Zixu Li¹, Yupeng Hu^1✉, Zhiheng Fu¹, Zhiwei Chen¹, Yongqi Li², Liqiang Nie³

¹School of Software, Shandong University
²Department of Computing, Hong Kong Polytechnic University
³School of Computer Science and Technology, Harbin Institute of Technology (Shenzhen)
^✉Corresponding author

Official Repository: This is an open-source implementation of the paper "TEMA: Anchor the Image, Follow the Text for Multi-Modification Composed Image Retrieval".

📌 Introduction

TEMA (Text-oriented Entity Mapping Architecture) is the first Composed Image Retrieval (CIR) framework designed explicitly for multi-modification scenarios while seamlessly accommodating simple modifications. Prevailing CIR setups rely on simple modification texts, which typically cover only a limited range of salient changes. This induces two critical limitations highly relevant to practical applications: Insufficient Entity Coverage and Clause-Entity Misalignment.

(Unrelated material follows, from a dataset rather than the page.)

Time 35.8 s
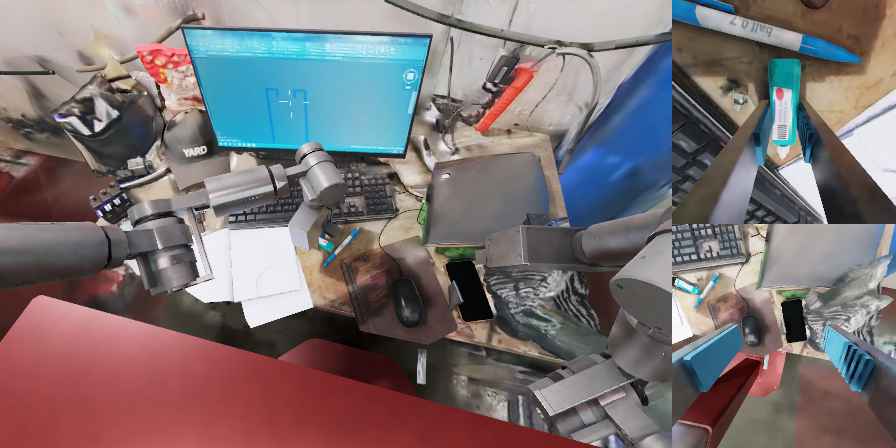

To bring CIR closer to real-world use, we introduce two instruction-rich multi-modification datasets: M-FashionIQ and M-CIRR. Through MMT parsing and entity mapping, TEMA actively perceives and structurally models these complex modifications to achieve precise retrieval.

⬆ Back to top

📢 News

[2026.04.07] 🔥 TEMA was accepted by ACL 2026!
[2026.04.06] 🚀 Released all training and evaluation codes.

⬆ Back to top

✨ Key Contributions

📊 New Benchmarks (M-FashionIQ & M-CIRR): We construct two instruction-intensive datasets that replace short, simplistic texts with Multi-Modification Texts (MMT). These are generated by MLLM and verified by human annotators to explicitly present constraint structures with multiple entities and clauses.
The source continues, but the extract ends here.